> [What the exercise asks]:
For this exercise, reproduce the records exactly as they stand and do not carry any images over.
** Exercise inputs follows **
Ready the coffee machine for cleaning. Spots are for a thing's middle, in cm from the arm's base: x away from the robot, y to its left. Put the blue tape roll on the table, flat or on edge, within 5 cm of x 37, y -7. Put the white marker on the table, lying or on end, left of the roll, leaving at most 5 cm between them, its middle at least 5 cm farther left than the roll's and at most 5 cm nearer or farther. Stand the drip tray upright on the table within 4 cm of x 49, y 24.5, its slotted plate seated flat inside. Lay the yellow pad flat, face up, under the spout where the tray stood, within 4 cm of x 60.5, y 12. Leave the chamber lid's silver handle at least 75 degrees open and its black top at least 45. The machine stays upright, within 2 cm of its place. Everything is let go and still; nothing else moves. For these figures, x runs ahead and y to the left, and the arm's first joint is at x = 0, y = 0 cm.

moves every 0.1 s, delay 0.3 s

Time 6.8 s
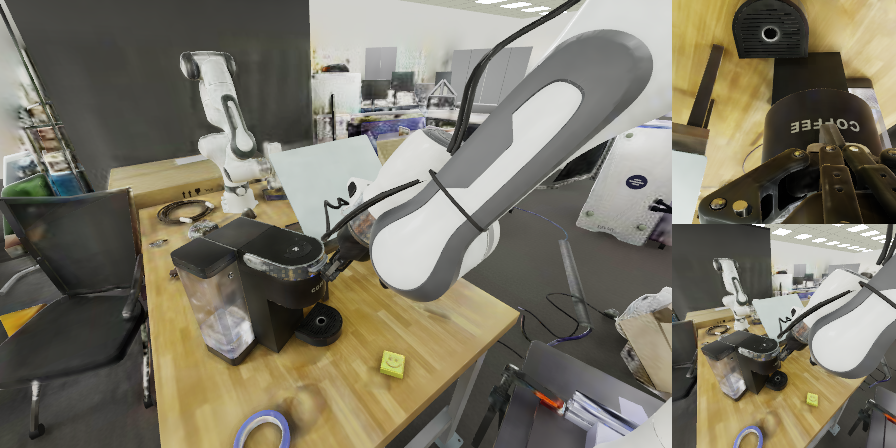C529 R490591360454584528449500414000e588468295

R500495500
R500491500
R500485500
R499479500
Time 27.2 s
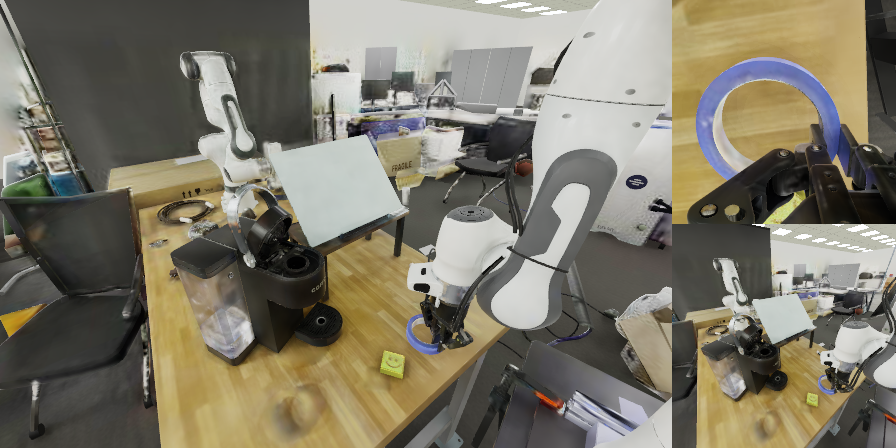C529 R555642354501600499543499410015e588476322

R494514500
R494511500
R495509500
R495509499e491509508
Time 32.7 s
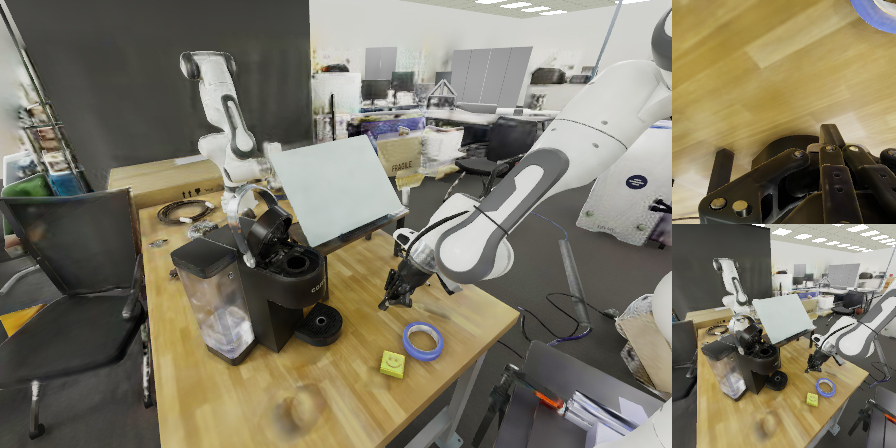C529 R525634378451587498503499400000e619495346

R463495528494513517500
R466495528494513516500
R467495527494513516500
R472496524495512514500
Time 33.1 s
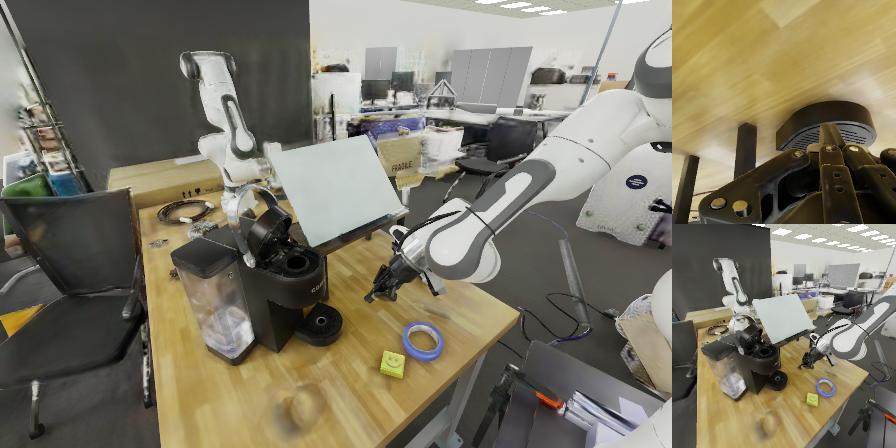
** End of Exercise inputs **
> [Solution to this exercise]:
Ready the coffee machine for cleaning. Spots are for a thing's middle, in cm from the arm's base: x away from the robot, y to its left. Put the blue tape roll on the table, flat or on edge, within 5 cm of x 37, y -7. Put the white marker on the table, lying or on end, left of the roll, leaving at most 5 cm between them, its middle at least 5 cm farther left than the roll's and at most 5 cm nearer or farther. Stand the drip tray upright on the table within 4 cm of x 49, y 24.5, its slotted plate seated flat inside. Lay the yellow pad flat, face up, under the spout where the tray stood, within 4 cm of x 60.5, y 12. Leave the chamber lid's silver handle at least 75 degrees open and its black top at least 45. The machine stays upright, within 2 cm of its place. Everything is let go and still; nothing else moves. For these figures, x runs ahead and y to the left, and the arm's first joint is at x = 0, y = 0 cm.

moves every 0.1 s, delay 0.3 s

Time 6.8 s
C529 R490591360454584528449500414000e588468295

R500495500
R500491500
R500485500
R499479500
Time 27.2 s
C529 R555642354501600499543499410015e588476322

R494514500
R494511500
R495509500
R495509499e491509508
Time 32.7 s
C529 R525634378451587498503499400000e619495346

R463495528494513517500
R466495528494513516500
R467495527494513516500
R472496524495512514500
Time 33.1 s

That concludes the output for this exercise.